What’s scarier than North Korea hacking Sony Entertainment’s computer system in Los Angeles? A no-name, non-descript pack of punk disgruntled hackers breaking into the movie company’s system — from the inside.
While President Obama and unnamed FBI officials are all pushing the story that North Korea hacked Sony’s computers, a slew of others say otherwise.
Evan Goldberg, co-director of The Interview, doesn’t think the NoKos are responsible. “My gut instinct was, ‘’Oh no, is it the North Koreans?’ ” Goldberg told straight.com, a website that calls itself “Vancouver’s Online Source.”
“For two seconds it was the North Koreans, and then the younger guys in our office who know way more about computers were, like, ‘No way. You’d have to know Sony’s network, it has to be somebody on the inside.’ “
The hack was committed by some group called the Guardians of Peace (hmmm, the GOP?), which reportedly dumped 10 terabytes of company info — Social Security numbers, payroll info, and what has turned out to be a whole bunch of snarky inter-office e-mails in which celebrities and those who manage them acted like high school kids.
The Guardians supposedly declared that The Interview, a movie about two rubes taking out North Korean dictator Kim Jong Un, prompted the hack. Since then, movie theaters thinking of showing the flick canceled, leading Sony to pull the film altogether. Humanity, of course, has been shattered by the loss of this latest Seth Rogan/James Franco masterpiece, no doubt an Oscar winner on par with Schindler’s List and Saving Private Ryan.
Top news organizations, including the New York Times, assert that NoKo is behind the hack — or, as the Times cryptically said, “centrally involved.” But the Times tossed this in, too: “It is not clear how the United States came to its determination that the North Korean regime played a central role in the Sony attacks.”
But there’s this: It doesn’t take much to hide digital fingerprints on a hack. Knowledgeable hackers often plant fake pathways to point to others, but at the very least they use proxy servers and made-up IP addresses that go nowhere. U.S. officials are apparently saying that NKorea, which runs the most sophisticated counterfeiting operation in the world, simply screwed up and got caught.

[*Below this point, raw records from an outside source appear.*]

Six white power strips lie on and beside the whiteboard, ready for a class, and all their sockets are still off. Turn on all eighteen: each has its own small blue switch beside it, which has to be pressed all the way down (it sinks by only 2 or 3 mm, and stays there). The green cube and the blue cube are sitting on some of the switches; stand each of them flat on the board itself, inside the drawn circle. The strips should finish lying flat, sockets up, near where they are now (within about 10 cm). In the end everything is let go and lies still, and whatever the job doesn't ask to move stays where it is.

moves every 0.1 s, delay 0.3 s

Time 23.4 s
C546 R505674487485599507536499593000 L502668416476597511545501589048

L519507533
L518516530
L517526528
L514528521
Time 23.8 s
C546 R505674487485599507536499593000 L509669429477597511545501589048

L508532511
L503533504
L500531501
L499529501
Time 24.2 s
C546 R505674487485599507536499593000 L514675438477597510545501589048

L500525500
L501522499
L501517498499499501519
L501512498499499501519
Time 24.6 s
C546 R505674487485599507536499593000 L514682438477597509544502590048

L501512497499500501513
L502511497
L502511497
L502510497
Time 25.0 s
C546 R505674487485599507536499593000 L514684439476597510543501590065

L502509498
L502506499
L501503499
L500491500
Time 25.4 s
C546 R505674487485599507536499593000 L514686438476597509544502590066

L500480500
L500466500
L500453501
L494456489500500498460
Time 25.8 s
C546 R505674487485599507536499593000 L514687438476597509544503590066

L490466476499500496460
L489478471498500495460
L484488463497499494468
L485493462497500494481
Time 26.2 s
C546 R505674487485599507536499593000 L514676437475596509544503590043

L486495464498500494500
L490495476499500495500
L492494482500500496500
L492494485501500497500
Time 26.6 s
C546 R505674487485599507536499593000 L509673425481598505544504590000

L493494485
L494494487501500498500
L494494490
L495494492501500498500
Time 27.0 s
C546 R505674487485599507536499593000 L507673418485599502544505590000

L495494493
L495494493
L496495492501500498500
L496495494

My sources say that isn’t likely. One source, whose job is so secretive he jokes that even he doesn’t know what it is, told me that it would be far more frightening to think that a small group of hackers simply smashed through security in a huge U.S. company (Sony Entertainment is separate from Sony) and stole billions of bits of information. Better, the source said, to have Americans think it was perpetrated by North Korea.
Wired.com did a comprehensive piece on the story this week. Among their fascinating findings:
Nation-state attacks aren’t generally as noisy, or announce themselves with an image of a blazing skeleton posted to infected computers, as occurred in the Sony hack. Nor do they use a catchy nom-de-hack like Guardians of Peace to identify themselves. Nation-state attackers also generally don’t chastise their victims for having poor security, as purported members of GOP have done in media interviews. Nor do such attacks involve posts of stolen data to Pastebin—the unofficial cloud repository of hackers—where sensitive company files belonging to Sony have been leaked. These are all hallmarks of hacktivists — groups like Anonymous and LulzSec, who thrive on targeting large corporations for ideological reasons or just the lulz, or by hackers sympathetic to a political cause. …
… In their initial public statement, whoever hacked Sony made no mention of North Korea or the film. And in an email sent to Sony by the hackers, found in documents they leaked, there is also no mention of North Korea or the film. The email was sent to Sony executives on Nov. 21, a few days before the hack went public. Addressed to Sony Pictures CEO Michael Lynton, Chairwoman Amy Pascal and other executives, it appears to be an attempt at extortion, not an expression of political outrage or a threat of war. …
…A person purporting to be a Guardians of Peace spokesperson then emphasized again, in an interview with CSO Online published Dec. 1, that they are ‘an international organization … not under direction of any state.’
The media, however, immediately sought a connection between a infantile movie and a major computer crime. They started reported a connection — or at least musing about the possible connection, as the media now does — and then the GOP jumped on board saying, “Yeah, that movie!” Now, everyone believes the North Koreans were behind the attack. But the question remains: If North Korea is really that sophisticated, why hack and American movie company instead of, say, the Pentagon or the National Security Agency? Wouldn’t they rather hurt the U.S. government instead of Seth Rogan and James Franco?